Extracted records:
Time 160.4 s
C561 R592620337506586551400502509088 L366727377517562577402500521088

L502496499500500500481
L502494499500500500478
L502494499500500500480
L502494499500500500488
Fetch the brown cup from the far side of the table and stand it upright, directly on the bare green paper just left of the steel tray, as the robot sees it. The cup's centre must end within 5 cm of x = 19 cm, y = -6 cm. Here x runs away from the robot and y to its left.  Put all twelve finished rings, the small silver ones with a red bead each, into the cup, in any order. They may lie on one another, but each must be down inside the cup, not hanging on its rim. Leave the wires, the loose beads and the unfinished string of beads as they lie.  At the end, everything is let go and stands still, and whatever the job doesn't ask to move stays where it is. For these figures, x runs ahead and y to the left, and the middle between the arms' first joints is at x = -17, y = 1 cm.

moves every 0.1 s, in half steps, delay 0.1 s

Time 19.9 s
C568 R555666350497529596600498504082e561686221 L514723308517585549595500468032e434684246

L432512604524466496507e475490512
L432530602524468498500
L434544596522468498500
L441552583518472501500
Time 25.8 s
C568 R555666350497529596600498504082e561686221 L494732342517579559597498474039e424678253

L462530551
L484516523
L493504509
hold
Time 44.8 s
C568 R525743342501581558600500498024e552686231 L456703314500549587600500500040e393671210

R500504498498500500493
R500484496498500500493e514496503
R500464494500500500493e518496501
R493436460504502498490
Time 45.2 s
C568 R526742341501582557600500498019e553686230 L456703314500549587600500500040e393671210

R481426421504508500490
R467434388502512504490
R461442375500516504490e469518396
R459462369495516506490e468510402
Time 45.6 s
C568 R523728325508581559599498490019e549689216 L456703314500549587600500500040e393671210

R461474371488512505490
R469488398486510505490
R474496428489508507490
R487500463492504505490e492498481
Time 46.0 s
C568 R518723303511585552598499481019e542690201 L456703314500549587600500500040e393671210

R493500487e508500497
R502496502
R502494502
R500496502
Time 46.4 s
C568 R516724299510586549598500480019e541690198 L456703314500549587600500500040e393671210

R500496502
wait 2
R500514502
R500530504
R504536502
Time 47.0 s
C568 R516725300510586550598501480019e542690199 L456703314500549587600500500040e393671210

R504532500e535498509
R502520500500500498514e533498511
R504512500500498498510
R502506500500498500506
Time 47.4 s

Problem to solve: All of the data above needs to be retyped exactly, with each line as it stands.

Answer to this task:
Time 160.4 s
C561 R592620337506586551400502509088 L366727377517562577402500521088

L502496499500500500481
L502494499500500500478
L502494499500500500480
L502494499500500500488
Fetch the brown cup from the far side of the table and stand it upright, directly on the bare green paper just left of the steel tray, as the robot sees it. The cup's centre must end within 5 cm of x = 19 cm, y = -6 cm. Here x runs away from the robot and y to its left.  Put all twelve finished rings, the small silver ones with a red bead each, into the cup, in any order. They may lie on one another, but each must be down inside the cup, not hanging on its rim. Leave the wires, the loose beads and the unfinished string of beads as they lie.  At the end, everything is let go and stands still, and whatever the job doesn't ask to move stays where it is. For these figures, x runs ahead and y to the left, and the middle between the arms' first joints is at x = -17, y = 1 cm.

moves every 0.1 s, in half steps, delay 0.1 s

Time 19.9 s
C568 R555666350497529596600498504082e561686221 L514723308517585549595500468032e434684246

L432512604524466496507e475490512
L432530602524468498500
L434544596522468498500
L441552583518472501500
Time 25.8 s
C568 R555666350497529596600498504082e561686221 L494732342517579559597498474039e424678253

L462530551
L484516523
L493504509
hold
Time 44.8 s
C568 R525743342501581558600500498024e552686231 L456703314500549587600500500040e393671210

R500504498498500500493
R500484496498500500493e514496503
R500464494500500500493e518496501
R493436460504502498490
Time 45.2 s
C568 R526742341501582557600500498019e553686230 L456703314500549587600500500040e393671210

R481426421504508500490
R467434388502512504490
R461442375500516504490e469518396
R459462369495516506490e468510402
Time 45.6 s
C568 R523728325508581559599498490019e549689216 L456703314500549587600500500040e393671210

R461474371488512505490
R469488398486510505490
R474496428489508507490
R487500463492504505490e492498481
Time 46.0 s
C568 R518723303511585552598499481019e542690201 L456703314500549587600500500040e393671210

R493500487e508500497
R502496502
R502494502
R500496502
Time 46.4 s
C568 R516724299510586549598500480019e541690198 L456703314500549587600500500040e393671210

R500496502
wait 2
R500514502
R500530504
R504536502
Time 47.0 s
C568 R516725300510586550598501480019e542690199 L456703314500549587600500500040e393671210

R504532500e535498509
R502520500500500498514e533498511
R504512500500498498510
R502506500500498500506
Time 47.4 s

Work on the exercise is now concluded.